There’s also the question of cultural appropriation; it feels unlikely that every home-staging business and hip hair salon is aware that peacock chairs are said to have originally been created in mass production by prisoners in the Philippines and shipped to and sold in the US in the early 20th century. In the ’60s and ’70s, they were often used in images produced by the Black Panther Party — Blakeney’s parents were part of the Black Panther movement, and she mentions that these chairs hold that association for her. (She’s also designed a beautiful one for Anthropologie.) And while rattan is a sustainable resource, harvesting and working with it is back-breaking, difficult work.
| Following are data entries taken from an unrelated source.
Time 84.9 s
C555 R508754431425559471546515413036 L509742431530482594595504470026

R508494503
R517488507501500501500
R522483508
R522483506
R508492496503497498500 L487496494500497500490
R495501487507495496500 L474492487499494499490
In her thesis on the history of wicker, Emily Morris explains that Europeans recreated the style of wicker rattan by using willow, which lent itself to the shabby-chic, country look. But the “exotic” nature of rattan wicker remained enticing, and Western designers began incorporating it — in some cases, without proper credit. Designer John Patrick McHugh “produced many designs that mimicked Asian rattan forms, and bestowed them with exotic (although non-Asian) names such as the Porto Rico Chair and the Panama Chair,” she writes. There is a long tradition of white designers rewriting history; here is no exception. Blakeney has also written about the generalizations made when boho-chic products are categorized as “ethnic” or “tribal”:
What the word has come to mean in the design world (or at least on Pinterest) seems to be any room, outfit, or adornment that looks like it does not have Western-European origins. This annoys me, and troubles me as well. It’s lazy and inaccurate to call something simply “ethnic.” What’s more, it doesn’t mean anything. It’s kind of like describing something as “interesting.” It’s not a descriptor. It also reinforces the concept of the “other” — like we are like this, they are like that.
Rattan the material isn’t subject to cultural appropriation, she says — but can the trend and style that uses it heavily be? “Fuck yes,” says Blakeney. But she doesn’t see it as a passing fad, and perhaps its fans will learn a little more as its reign continues. “It’s just such a versatile material that I don’t think we’re going to see it go away anytime soon. I actually think we’re at the beginning of the trend right now,” she explains. “The material itself has so many different applications and there are so many different types of rattan and wicker.” Right now the world is appreciating rattan for its boho-chic style, but who knows what form it will take next?